Trump, who admires and often voices support for Putin, took the step against the advice of many senior members of his own administration. Withdrawal of U.S. troops will leave America’s Kurdish allies in Syria vulnerable to extermination by Assad, Putin and their Turkish enemies.
U.S. Defense Secretary General Jim Mattis opposed the withdrawal because he had promised the Kurds, who had fought for years alongside American forces, he would not abandon them.
Mattis resigned as a matter of honor after failing to persuade Trump to act otherwise. Mattis has been one of the key proponents of military support for Ukraine within the White House administration.
Harris said that European Union members, beset by an array of problems such as the U.K.s “Brexit” from the E.U. and political turmoil in other countries, “are not in a position to actually re-orient on prioritizing on standing up against Russia.

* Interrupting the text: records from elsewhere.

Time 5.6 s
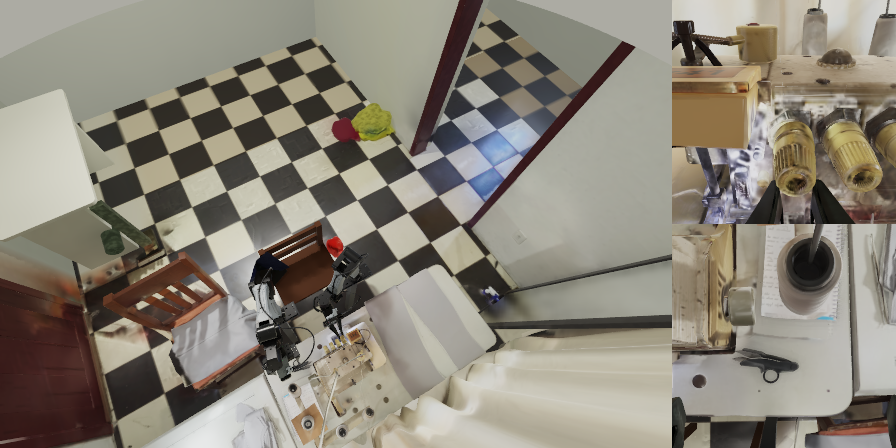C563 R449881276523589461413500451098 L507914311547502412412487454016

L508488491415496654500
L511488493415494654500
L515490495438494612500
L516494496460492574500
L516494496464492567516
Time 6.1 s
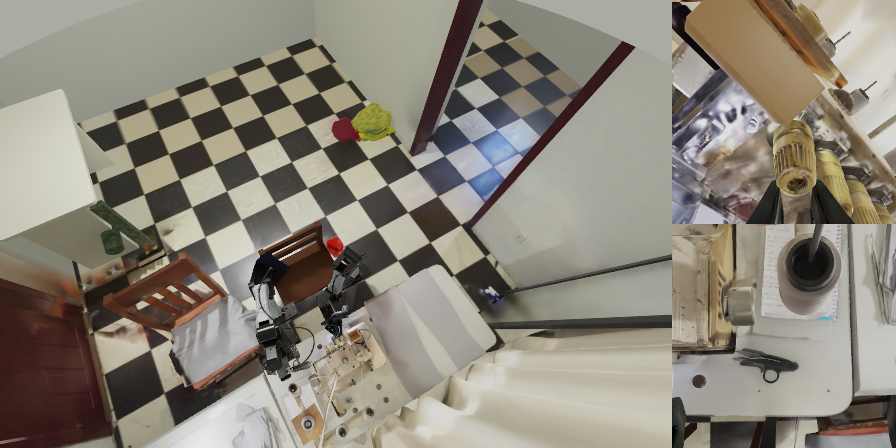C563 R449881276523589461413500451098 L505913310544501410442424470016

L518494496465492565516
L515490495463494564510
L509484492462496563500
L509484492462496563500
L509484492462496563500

The rhetoric we saw coming from (German Chancellor Angela) Merkel after the incident in the Sea of Azov was to champion diplomacy. The E.U. states seem to be turning inward.”

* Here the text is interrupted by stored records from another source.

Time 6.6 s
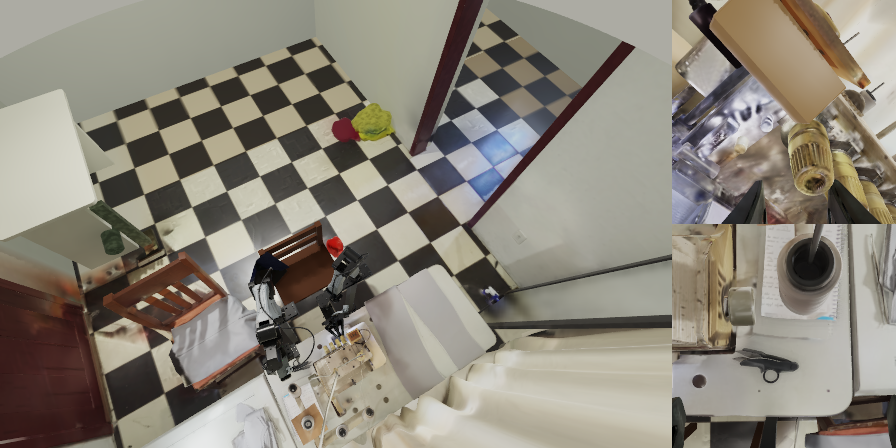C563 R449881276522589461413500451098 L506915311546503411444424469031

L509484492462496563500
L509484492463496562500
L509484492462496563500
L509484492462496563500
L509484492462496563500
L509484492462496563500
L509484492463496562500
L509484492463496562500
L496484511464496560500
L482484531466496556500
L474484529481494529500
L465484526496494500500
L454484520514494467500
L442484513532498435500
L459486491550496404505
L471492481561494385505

That was why, she believes, America needed to play a vigorous role in demonstrating to the Kremlin that a military offensive against Ukraine would not be tolerated. However, Harris said: “[America’s] shift away from the traditional lead in foreign policy will further embolden Putin.”
Ominous Russian military exercises
The report points to another ominous indicator of possible Russian escalation as Moscow began snap preparations for its “Center-2019” military exercise last month, much earlier than had been scheduled for the maneuvers, which are supposed to happen in September.

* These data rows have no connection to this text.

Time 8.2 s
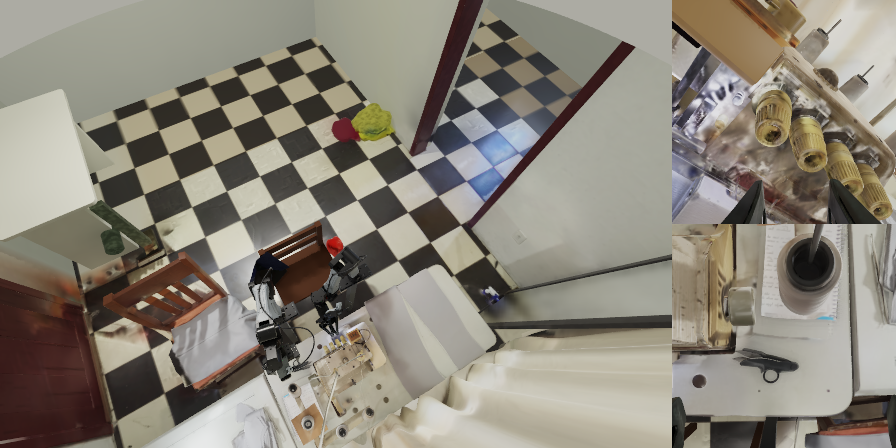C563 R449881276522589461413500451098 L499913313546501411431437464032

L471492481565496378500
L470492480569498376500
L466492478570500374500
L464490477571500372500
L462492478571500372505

The report’s authors wrote: “This early start to the exercises is atypical and may signal preparation for open conflict with Ukraine under the auspices of military exercises. Russia has previously used military exercises as cover to prepare for offensive operations.”
Harris said Ukraine’s success in gaining autocephaly, an independent Orthodox Church to be officially finalized by the Orthodox Church’s most senior authorities in Istanbul this weekend on Ukrainian Christmas Eve (Jan. 6), has also infuriated Putin.
“From the Russian perspective, seeing the church of Bartholomew [Eastern Orthodoxy’s most influential leader in Istanbul] granting Ukraine autocephaly was a great loss for Putin,” she said. “Something he certainly won’t forget.”
The Turkish factor
Harris also said that Turkey has an important role to play in the region. But as the country’s leader, Recep Tayyip Erdogan, has been flirting with Russia and has committed to buy anti-air defense weapons from Moscow, she said Ukraine should not depend on Istanbul for support in case of Russian aggression.
“Turkey will try to play a mediating role when it can… Erdogan kind of tried that after the escalation in the Sea of Azov but he wasn’t necessarily successful and it’s mainly because he doesn’t have a big stake in the game,” she said. “The bigger question I have is: If Putin escalates militarily or continues to build up force posture in the Black Sea… how then will Turkey react?
“My hope obviously is that Turkey would become more committed to the NATO alliance and re-orient back to NATO and away from Russia. I think that we will have to make sure that Erdogan remembers that he’s a NATO alliance member before he is a temporary partner to Putin in Syria.”
One bright glimmer on the horizon for Ukraine, thinks Harris, is that the new U.S. Congress assembled on Jan. 3 has the Democratic Party, rivals of Republican Party leader Trump, controlling the House of Representatives following November elections.
The Democrats are likely to continue their support for Ukraine and for economic sanctions and other pressure to be maintained on the Kremlin.
Ukraine has been one of the few issues where Republicans and Democrats have mostly worked together in a bi-partisan manner. The Republican-dominated Senate will scrutinize carefully candidates to fill the role of defense secretary following Mattis’ resignation and will likely want someone who shares Mattis’ traditional U.S. foreign policy views.
Harris said: “Putin will carefully evaluate the next defense secretary and the new Congress and I think that will determine a lot of the next steps that he takes.”